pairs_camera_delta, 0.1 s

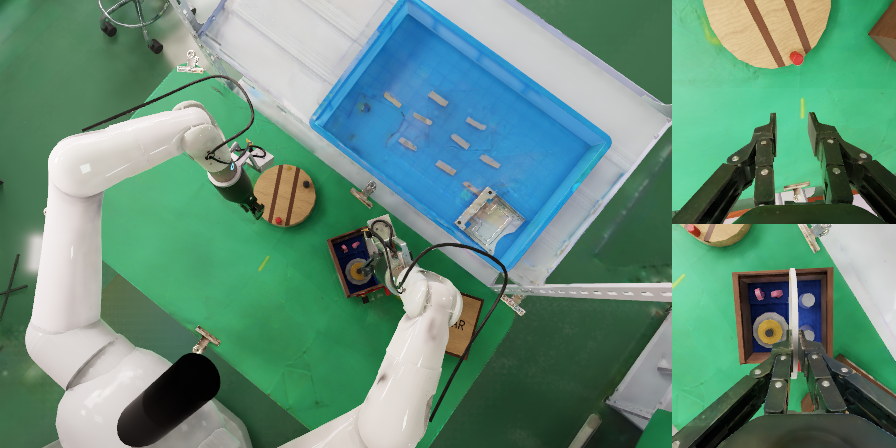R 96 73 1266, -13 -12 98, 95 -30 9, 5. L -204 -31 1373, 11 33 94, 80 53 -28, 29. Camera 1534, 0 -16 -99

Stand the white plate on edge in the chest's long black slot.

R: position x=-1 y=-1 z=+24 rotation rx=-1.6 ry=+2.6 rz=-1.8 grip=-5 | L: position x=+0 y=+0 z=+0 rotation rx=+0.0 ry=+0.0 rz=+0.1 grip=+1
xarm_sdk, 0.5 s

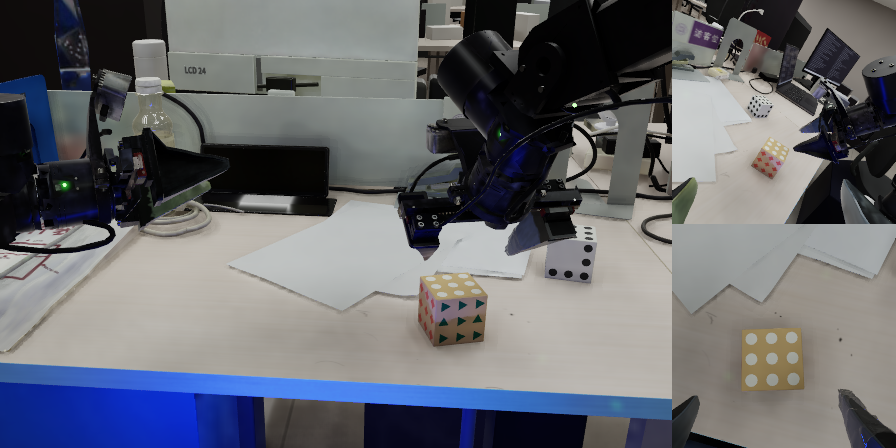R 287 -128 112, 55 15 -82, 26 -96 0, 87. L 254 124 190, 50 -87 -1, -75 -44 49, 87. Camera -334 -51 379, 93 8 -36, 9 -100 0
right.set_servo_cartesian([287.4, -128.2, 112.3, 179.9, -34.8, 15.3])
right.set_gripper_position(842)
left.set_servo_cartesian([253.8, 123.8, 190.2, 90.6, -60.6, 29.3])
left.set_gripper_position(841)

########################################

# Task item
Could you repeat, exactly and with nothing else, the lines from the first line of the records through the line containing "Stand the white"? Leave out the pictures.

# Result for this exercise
pairs_camera_delta, 0.1 s

R 96 73 1266, -13 -12 98, 95 -30 9, 5. L -204 -31 1373, 11 33 94, 80 53 -28, 29. Camera 1534, 0 -16 -99

Stand the white plate on edge in the chest's long black slot.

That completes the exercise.